From our dictionary:

SimStim is literally Simulated Stimulation, and is a logical parallel to VR. Rather than experiencing a full VR or AR experience in which your mind is placed inside a Metaverse matrix, a completely simulated reality; or the joys of physical reality -meatspace- with additional VR components grafted on, SimStim opens up a third possibility.

Viewing the world through another person's eyes, hearing with their ears, feeling with their skin, smelling with their nose. Full sensory stimulation of another person, total passivity.

Brainstorm takes place in and around a government lab, where scientists are working on the technology to allow sensations and higher brain functions to be scanned directly from the brain, recorded onto a tape then played back, allowing another person to experience them in full. Both recording and playback are accomplished through the same device 'the hat'.

The story revolves around estranged husband-and-wife, Michael and Karen Brace, and their friend, Michael's research colleague, Lillian Reynolds.

Lillian is working on a recording one evening, alone in the lab, and suffers a fatal heart attack. The machine goes on recording, and records her death, each of the brain functions shutting down, and last memories playing through… she is gone before the tape runs out.

Michael discovers her body, still slouched in the recording chair, and, eventually attempts to play back the tape. The full SimStim sensations wash over him, and he starts to feel everything she did - including brain death. The effect nearly kills him, but he manages to stop the tape.

Michael then modifies his 'hat' so as to prevent it from relaying full sensation - preventing it from actually shutting his brain down.

To explain this concept in the best way possible, the following is an excerpt from the VR book Quotes, that sums up what such a modification would be:

"'Good,' Piper said, more to herself than to Angie, touching something on the board. 'Again.' Angie felt the weave thicken beneath her fingertips. 'Again.'

Another adjustment.

She could distinguish the individual fibers now, know silk from linen…

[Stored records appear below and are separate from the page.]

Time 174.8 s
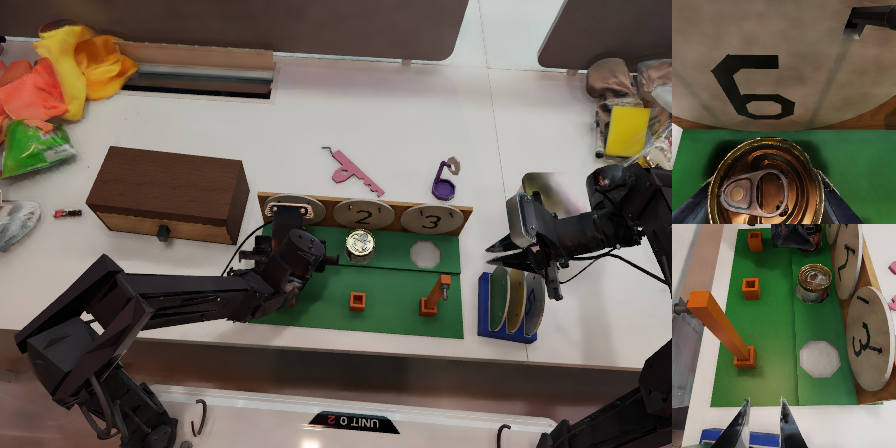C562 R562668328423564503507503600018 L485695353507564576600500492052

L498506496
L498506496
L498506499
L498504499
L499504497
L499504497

Her nerves screamed as her flayed fingertips grated against steel wool, ground glass…

'Optimal, Piper said, opening blue eyes."

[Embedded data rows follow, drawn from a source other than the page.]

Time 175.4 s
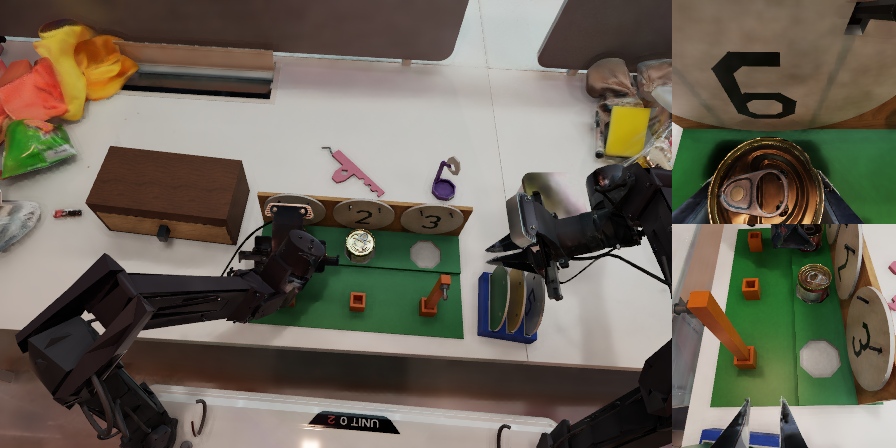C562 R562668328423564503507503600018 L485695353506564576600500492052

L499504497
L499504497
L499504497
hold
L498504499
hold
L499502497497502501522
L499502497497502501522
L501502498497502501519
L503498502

- Source: Mona Lisa Overdrive, Page: 105

After lowering the output of the hat to prevent the lethal effect, he tries again. Unfortunately, another scientist is secretly monitoring him, with an unmodified hat, seeing what Michael is up to. The tape plays with full lethal results, and the tape is locked away. Michael and Karen are kicked off the development team.

Michael, now obsessed with seeing the tape to the end, makes several attempts to hack into the lab's computers, and discovers project "Brainstorm" - which includes such applications of the device as torture and brainwashing - using tapes of near lethal exposure, and, on occasions lethal exposure - to pursuade confessions. Lillian's tape is now one of these..

Michael's son is inadvertently exposed to one of the " Brainstorm" tapes that had been developed, and his mind is severely traumatised.

This fuels Michael on, and he enlists help of friends and colleagues to destroy project Brainstorm, utterly


Brainstorm was an inspiration to early virtual reality work by Mike McGreevey and Scott Fisher at the NASA Ames Research Center.